Las encuestas que reflejan que para la mayoría dela ciudadanía lo del 7 de diciembre de hace dos años no fue un golpe de Castillo sino uno contra él, sumadas a las que le otorgan un caudal de intención de voto electoral, no son desdeñables y muestran que el exgobernante mantiene un índice de incidencia política que podría ser decisiva en la contienda electoral entre los candidatos de la izquierda.

Hoy descolla Antauro Humala, pero tienen un perfil potencial atendible Guido Bellido y Aníbal Torres, además de Lucio Castro, secretario general del Sutep y, eventualmente, más por el centro, Verónika Mendoza y Alfonso López Chau.

Tal como sucede en la derecha y el centro, la fragmentación probablemente se mantendrá y no habrá grandes alianzas o frentes electorales capaces de aglutinar perspectivas y potencialidades.
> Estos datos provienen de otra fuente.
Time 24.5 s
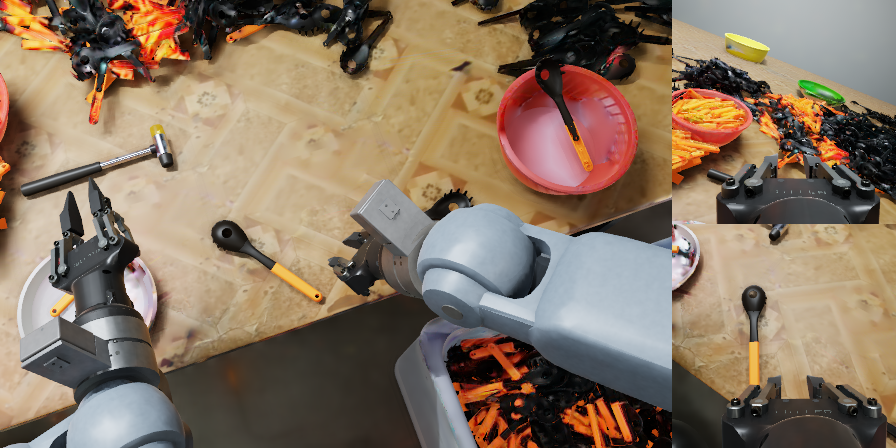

El resultado sería, pues, muy reñido y se definirá probablemente por décimas quién de la izquierda pase a la segunda vuelta, si acaso no dos de ellos.

Allí puede jugar un papel Pedro Castillo, No es casual que haya reaparecido zarandeando a Dina Boluarte. Está haciendo política desde Barbadillo y probablemente apostará a que suba al poder en el 2026 alguien con capacidad de influencia para aminorar sus pesares judiciales.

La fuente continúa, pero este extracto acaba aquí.